Alternate Indexer | Directory Cache

        

The DirCache alternate scanner can be used to speed up subsequent crawls when indexing slower network-mounted storage.

DirCache alternate scanner uses the Diskover cache module diskover_cache, which uses SQLite database to store a local cache of directory mtimes (modified times), directory file lists, and file stat attributes.

On subsequent crawls, when a directory mtime is the same as in cache, the directory list and all file stat attributes can be retrieved from the cache rather than over the network mount.

Note: When a file gets modified in a directory, the directory's mtime does not get updated. Because of this, when using dircache, the file stat attributes for each file in the directory retrieved from cache may not be the same as on the storage.

Note: The first crawl for each top path can take longer as the cache is being built. Each top path has its own cache db file stored in __dircache__/ directory.

πŸ”΄  To use the dircache alternate scanner, first copy the default/sample config:

mkdir ~/.config/diskover_scandir_dircache
cd /opt/diskover/configs_sample/diskover_scandir_dircache
cp config.yaml ~/.config/diskover_scandir_dircache

πŸ”΄  load_db_mem setting can be set to True to load the SQLite db into memory when crawl starts. This can sometimes help to improve db performance. Depending on disk speed and amount of RAM for disk cache, this may not help performance or even decrease performance. It is recommended to leave this set to False.

Warning! Setting this to True can cause the SQLite db file to occasionally become corrupt (see below). Keeping this setting at the default False is advised as it usually does not provide much performance improvement. If you do enable this, check db file size before loading into memory to ensure you don't run out of memory on the indexing host.

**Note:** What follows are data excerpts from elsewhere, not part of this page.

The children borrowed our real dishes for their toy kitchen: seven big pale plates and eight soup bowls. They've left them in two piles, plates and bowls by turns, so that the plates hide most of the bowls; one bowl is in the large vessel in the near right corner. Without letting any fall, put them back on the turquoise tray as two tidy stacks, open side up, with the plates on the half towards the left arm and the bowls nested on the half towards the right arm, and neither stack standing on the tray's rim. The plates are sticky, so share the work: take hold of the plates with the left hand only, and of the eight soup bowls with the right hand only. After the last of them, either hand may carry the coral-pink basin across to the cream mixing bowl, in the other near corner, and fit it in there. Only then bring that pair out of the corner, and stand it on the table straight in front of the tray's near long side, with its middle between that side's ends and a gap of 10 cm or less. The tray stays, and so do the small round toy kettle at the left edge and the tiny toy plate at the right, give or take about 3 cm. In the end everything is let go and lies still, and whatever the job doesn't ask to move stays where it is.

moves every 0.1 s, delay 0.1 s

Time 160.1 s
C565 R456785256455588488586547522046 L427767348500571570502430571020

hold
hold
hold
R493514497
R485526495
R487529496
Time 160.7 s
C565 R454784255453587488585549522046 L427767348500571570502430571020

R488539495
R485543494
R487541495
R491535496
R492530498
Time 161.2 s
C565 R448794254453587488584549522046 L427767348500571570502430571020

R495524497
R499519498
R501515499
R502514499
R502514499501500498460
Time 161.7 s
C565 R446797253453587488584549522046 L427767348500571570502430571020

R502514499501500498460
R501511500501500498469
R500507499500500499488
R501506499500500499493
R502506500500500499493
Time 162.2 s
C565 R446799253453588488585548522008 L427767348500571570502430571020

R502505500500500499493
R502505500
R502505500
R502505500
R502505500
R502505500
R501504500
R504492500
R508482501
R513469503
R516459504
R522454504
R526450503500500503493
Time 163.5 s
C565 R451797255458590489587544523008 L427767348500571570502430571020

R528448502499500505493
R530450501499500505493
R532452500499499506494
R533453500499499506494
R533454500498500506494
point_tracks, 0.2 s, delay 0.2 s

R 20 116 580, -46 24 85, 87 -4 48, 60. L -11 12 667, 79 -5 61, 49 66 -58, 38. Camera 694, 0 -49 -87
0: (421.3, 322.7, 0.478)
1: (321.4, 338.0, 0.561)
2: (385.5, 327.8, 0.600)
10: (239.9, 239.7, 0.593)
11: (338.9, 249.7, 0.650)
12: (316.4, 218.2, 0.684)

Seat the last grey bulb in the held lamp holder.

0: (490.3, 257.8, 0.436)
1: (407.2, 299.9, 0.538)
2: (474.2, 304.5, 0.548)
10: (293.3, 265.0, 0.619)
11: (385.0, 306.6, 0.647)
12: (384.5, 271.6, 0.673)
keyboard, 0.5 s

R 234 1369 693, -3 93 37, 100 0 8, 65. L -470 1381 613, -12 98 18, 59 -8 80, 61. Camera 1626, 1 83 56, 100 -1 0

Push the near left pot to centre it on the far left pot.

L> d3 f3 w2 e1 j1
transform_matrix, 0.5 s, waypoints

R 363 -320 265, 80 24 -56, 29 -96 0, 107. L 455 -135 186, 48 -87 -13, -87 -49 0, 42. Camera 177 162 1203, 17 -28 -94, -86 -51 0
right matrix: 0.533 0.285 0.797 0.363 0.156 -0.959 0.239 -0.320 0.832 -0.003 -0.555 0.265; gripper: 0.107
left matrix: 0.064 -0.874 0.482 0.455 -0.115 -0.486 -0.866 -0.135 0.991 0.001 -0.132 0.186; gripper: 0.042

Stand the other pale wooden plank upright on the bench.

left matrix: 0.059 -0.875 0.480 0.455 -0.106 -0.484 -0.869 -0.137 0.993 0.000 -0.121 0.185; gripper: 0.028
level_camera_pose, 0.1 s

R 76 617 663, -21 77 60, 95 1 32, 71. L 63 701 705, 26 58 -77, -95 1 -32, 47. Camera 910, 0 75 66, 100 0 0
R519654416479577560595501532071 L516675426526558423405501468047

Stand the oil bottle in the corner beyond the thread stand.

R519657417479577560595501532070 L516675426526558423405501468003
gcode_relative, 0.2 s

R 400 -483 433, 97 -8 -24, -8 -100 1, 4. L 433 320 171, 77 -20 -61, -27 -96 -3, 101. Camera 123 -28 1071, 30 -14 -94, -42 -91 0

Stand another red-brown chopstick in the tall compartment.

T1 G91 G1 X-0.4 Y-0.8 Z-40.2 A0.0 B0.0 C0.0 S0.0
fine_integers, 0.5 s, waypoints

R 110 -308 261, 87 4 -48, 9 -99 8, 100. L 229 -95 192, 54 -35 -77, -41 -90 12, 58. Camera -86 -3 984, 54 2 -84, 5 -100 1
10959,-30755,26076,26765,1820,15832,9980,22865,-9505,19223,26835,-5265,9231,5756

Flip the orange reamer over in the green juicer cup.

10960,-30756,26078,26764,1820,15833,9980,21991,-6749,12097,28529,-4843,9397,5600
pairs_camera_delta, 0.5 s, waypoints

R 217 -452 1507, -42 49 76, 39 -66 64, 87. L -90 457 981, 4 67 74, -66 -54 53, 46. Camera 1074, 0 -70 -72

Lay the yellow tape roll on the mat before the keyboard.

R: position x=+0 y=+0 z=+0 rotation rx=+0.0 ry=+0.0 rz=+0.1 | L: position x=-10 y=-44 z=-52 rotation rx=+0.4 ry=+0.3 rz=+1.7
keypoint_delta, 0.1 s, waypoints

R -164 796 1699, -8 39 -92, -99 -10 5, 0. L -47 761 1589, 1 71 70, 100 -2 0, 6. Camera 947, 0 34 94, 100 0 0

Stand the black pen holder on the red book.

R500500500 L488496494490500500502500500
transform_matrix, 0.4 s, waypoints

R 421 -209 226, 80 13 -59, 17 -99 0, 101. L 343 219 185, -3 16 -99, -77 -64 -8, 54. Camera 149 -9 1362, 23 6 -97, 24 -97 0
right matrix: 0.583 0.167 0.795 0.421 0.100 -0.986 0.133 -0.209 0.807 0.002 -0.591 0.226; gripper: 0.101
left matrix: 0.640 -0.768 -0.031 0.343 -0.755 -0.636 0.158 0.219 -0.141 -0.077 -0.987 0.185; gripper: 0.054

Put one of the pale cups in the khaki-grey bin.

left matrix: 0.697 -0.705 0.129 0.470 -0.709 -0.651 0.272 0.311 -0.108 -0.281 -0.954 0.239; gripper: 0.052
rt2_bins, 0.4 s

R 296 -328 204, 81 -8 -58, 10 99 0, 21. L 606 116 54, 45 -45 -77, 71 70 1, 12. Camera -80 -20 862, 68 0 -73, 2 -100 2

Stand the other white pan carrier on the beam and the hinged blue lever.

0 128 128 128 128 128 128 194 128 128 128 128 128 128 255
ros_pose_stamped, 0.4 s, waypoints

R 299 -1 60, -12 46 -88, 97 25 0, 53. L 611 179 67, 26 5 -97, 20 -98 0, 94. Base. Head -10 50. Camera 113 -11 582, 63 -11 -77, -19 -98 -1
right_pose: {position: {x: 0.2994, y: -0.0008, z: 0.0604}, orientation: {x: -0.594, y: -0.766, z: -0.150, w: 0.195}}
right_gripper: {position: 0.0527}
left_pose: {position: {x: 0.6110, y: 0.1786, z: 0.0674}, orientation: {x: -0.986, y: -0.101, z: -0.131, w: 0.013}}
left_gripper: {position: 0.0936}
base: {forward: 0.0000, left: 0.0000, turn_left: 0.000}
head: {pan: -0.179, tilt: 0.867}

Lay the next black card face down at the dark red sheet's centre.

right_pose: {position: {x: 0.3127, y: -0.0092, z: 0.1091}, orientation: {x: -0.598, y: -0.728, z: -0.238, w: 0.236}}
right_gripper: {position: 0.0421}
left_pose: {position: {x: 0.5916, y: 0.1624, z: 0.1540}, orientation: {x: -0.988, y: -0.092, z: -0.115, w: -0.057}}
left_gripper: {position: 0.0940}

πŸ”΄  Scan and index using dircache using an auto-index name:

cd /opt/diskover
python3 diskover.py --altscanner scandir_dircache /toppath

Corrupt SQLite Database

If you see this traceback error when starting a scan, the SQLite database has become corrupt. This can happen if previous scans got interrupted abruptly, did not close, and write out the database successfully to disk.

sqlite3.DatabaseError: file is encrypted or is not a database

If you see this error message, you need to delete the SQLite database file. Refer to the scan log lines (example below) to find the DB file to delete.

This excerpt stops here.